May 02, 2018
KPIs Big Data Analysis Rabbit
When we think of analytics, we sometimes think of a time series graph — a glimpse of data over a given period. But that data needs some statistical rigor when we plan to use it in an advanced analytics model.
The time series you see in an analytics solution is great for identifying an overall sense of what is happening online — the volume of referral search traffic, or seeing which sources are the top ones creating site conversions. But a statistical time series represents the causal impact of data — establishing behavioral consistency essential to a robust forecast model to predict sales influences, for example.
For this post, I will examine how to review a time series for an advanced model using R programming, though you could follow the same concepts in another language such as Python. I will first explain the general process, then explain the corresponding steps in R so you can understand what to expect.
To start, an analyst will need to consider the data type being used. Most time series data will be numerical – in short, data with distinct values.
The dataset can be evaluated for seasonality with a decomposition, then inspect the data with the seasonality removed. A decomposition separates the seasonal data and random error from the main trend.
The next step is examining the stationarity in the time series data. Stationarity is a condition in which the mean variance and the autocorrelation in the data are treated as a constant value. This step excludes time as an influence on the data, as well as seasonality.

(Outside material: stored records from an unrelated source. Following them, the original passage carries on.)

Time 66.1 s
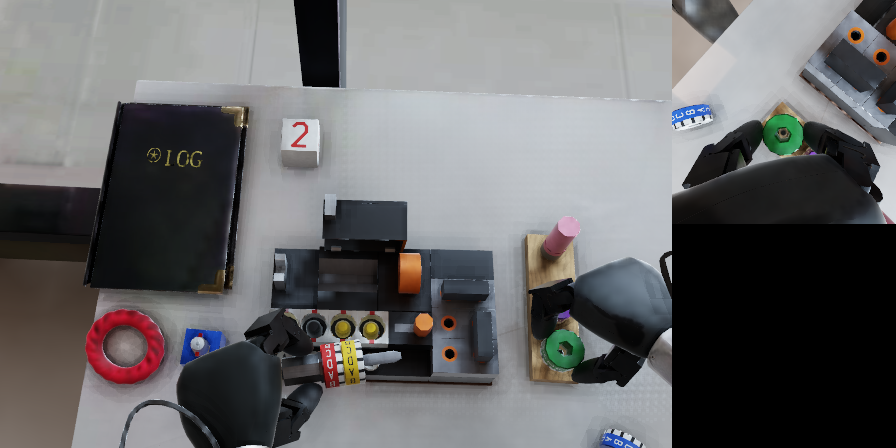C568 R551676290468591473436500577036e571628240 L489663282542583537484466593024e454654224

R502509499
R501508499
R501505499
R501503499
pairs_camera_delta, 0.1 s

The statistical test for this condition is the Augmented Dickey Fuller (ADF) test, which reveals if a time series indicates a unit-root – a metric that confirms that the series is non-stationary.

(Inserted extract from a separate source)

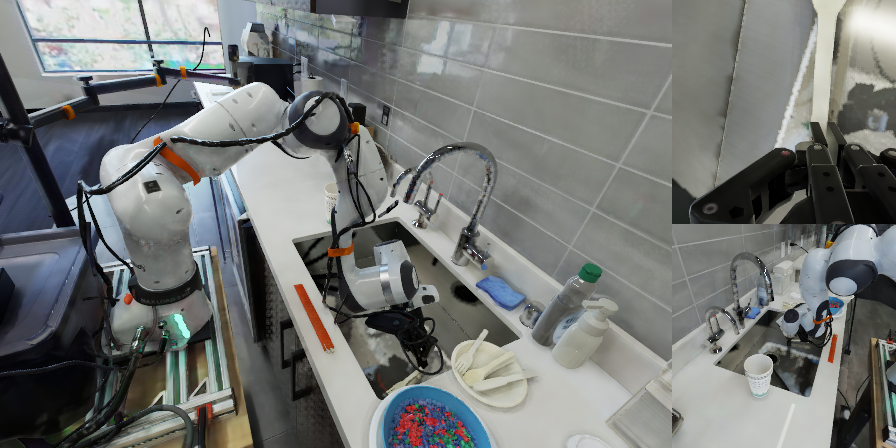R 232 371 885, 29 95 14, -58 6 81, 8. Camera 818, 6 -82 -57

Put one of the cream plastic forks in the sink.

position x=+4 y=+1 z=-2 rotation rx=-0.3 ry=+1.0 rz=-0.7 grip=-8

The third step is to examine autocorrelation in the data. Autocorrelation means no correlation between residual error terms. In essence, it addresses how well the times series data can be incorporated into a model without introducing error.
To check the autocorrelation, you examine the autoregression (AR) and moving average (MA) in the data. Examining these allow the analysts to apply an Autoregressive Integrated Moving Average (ARIMA) protocol. This ultimately drives the decisions for using the time series data in a forecast, a regression, or an advanced machine learning model. Stationary and autocorrelation determines the appropriate method to handle the trend or seasonality within a forecast model.
Two results in autocorrelation can lead to a choice to selecting the most accurate result. To do this we use the metric Mean Absolute Percentage Error (MAPE), examining the naive mean square error to detect model accuracy. The model with the best MAPE when compared to the original dataset is one to use for a model.
Now let’s look at each step as R programming code. To explain each step can get a bit complex.
First, data needs to be in a type of object, a numeric vector. You can import data from an API or file and create a vector. R uses a specific object function for time series called ts() which converts that vector into a specific data frame – an object that holds the data fields. Parameters add detail associated with the time series data.
The next steps involve libraries. A library in R is a file containing a set of specialized statistical functions (A set of functions in a library are called packages).
Many R programming libraries combine different functions, and sometimes incorporate other libraries to handle data visualization or to provide sample data. So an analysis can consist of several library files to complete a statistical analysis.
To research a library, go the Comprehensive R Archive Network. This Wikipedia-like site lists packages in alphabetical order. Click on a package to reveals library details and a link to download. Each package has a reference manual, a pdf document that explains each function in a package. You can review the document to understand what function is installed within a package.
For conducting the ADF test, users can apply the tseries library, invoking the function adf(x) where x is a time series data frame. It tests for the null that the time series has a unit root.
For the auto correlation, the Forecast package can be used to invoke the function acf(x) where x is the time series being examined under AR. The function pacf(x) looks at the time series under MA. The package contains a straight-forward application of ARIMA, as well as the acf, and pacf functions. R studio or Visual Studio can produce a pacf graph like this one for the user to view the function results.
Finally, the MLMetrics library can then be used to apply the MAPE test, using the original data set and the differentiated data sets as parameters.
After these steps, the time series has been statistically reviewed, with the results available for a regression analysis or a marketing model mix (I’ll explore these models more fully in an upcoming post). These steps are really helpful if the time series data is digital marketing related, such as the daily clicks on an ad, daily conversion rate, or daily reach of a post.
Overall time series data is not very complex, but understanding the statistics applied to it can start your team on a journey to appreciating advanced models such as regressions, marketing modeling mix, and deep learning model. That appreciation can keep your business in the race for better technology from data.